Toxic people are not just having a bad moment or a bad day. They are choosing with intent to be harmful and dangerous.
Jesus tells us to flee from these people. To not have a drink with them. Or you will be known like them and become like them.
I lost my children because I would not submit to my abuse.
I am alive today because of my choice to follow God.
Not to have patience with evil and hope it wakes up.
This is sad that these thoughts are being put out there.
So sad.
If I was to do what this man states..I would be dead.
Is that really what anyone thinks is right?
God speaks very strongly about evil and so does Jesus.
It is the removing myself from evil that has brought forth my strongest walk with God.
And God states very clearly that you do not have to forgive unrepentant.
I am stunned.
I am truly sorry to have distressed you. I wholeheartedly agree w/ your statement that God abhors evil and instructs us to remove ourselves from it. My intent, in circulating this article, was to confirm the right we have to distance our selves from evil, as a means of self-defense. The article, as I read it, recommends we do that (not the contrary).
Forgiveness is a more difficult issue. We are called upon to forgive simply because Christ forgave us. This is what concentration camp survivor Corrie ten Boom wrote in The Hiding Place:
“…I discovered that it is not on our forgiveness any more than on our goodness that the world’s healing hinges, but on His. When He tells us to love our enemies, He gives, along with the command, the love itself.”
Forgiveness — for those who choose to take up the challenge — frees victims from bitterness, allowing them to move forward with their lives.
That does NOT mean we must re-submit to abuse (whatever form it may take). Forgiveness does not necessarily restore trust, even when repentance is sincere. The forfeiture of trust is one of the consequences of sin for abusers.

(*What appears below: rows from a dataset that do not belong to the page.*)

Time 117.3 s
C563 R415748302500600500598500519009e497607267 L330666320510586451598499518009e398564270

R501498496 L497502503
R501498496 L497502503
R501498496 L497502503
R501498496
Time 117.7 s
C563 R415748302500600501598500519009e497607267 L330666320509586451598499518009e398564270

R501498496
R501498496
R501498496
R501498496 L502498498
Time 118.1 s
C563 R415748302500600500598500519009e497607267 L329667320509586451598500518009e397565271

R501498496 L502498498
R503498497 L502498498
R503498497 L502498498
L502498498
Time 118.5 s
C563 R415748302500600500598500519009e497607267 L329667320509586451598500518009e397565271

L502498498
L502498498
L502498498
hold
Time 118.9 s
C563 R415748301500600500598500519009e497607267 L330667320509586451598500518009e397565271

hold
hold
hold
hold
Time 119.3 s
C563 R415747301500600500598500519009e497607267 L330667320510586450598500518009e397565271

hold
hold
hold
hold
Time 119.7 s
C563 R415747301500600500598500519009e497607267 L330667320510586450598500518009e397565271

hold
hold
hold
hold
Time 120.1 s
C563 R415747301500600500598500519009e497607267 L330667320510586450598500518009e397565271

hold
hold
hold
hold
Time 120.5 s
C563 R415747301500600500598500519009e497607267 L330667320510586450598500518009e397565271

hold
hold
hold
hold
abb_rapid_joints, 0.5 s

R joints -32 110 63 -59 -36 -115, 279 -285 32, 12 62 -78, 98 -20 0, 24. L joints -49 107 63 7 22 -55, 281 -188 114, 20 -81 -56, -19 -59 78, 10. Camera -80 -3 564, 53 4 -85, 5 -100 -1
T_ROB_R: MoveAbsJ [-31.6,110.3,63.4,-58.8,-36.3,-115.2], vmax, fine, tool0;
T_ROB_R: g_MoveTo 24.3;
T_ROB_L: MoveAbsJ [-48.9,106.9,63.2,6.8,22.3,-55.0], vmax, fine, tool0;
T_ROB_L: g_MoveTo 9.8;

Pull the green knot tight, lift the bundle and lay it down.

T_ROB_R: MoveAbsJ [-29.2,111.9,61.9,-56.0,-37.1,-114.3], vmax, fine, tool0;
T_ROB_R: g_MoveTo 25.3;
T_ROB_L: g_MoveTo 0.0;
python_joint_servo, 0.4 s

In an absence of repentance, hell is the other. God, Himself, will not forgive without repentance.
Many good points. I would expand this by not limiting it to Christians all good people in the world need to identify and deal with Narcissistic people basically they are evil. Love is not one of their emotions as they are cruel and devoid of feelings. There is an excess of these people. Encountering these people has a bad affect on others. The affect can be slight if you are aware but more dramatic if you are not aware.
As you say, narcissism is extremely dangerous and damaging to those who have contact w/ narcissists (especially those who love them).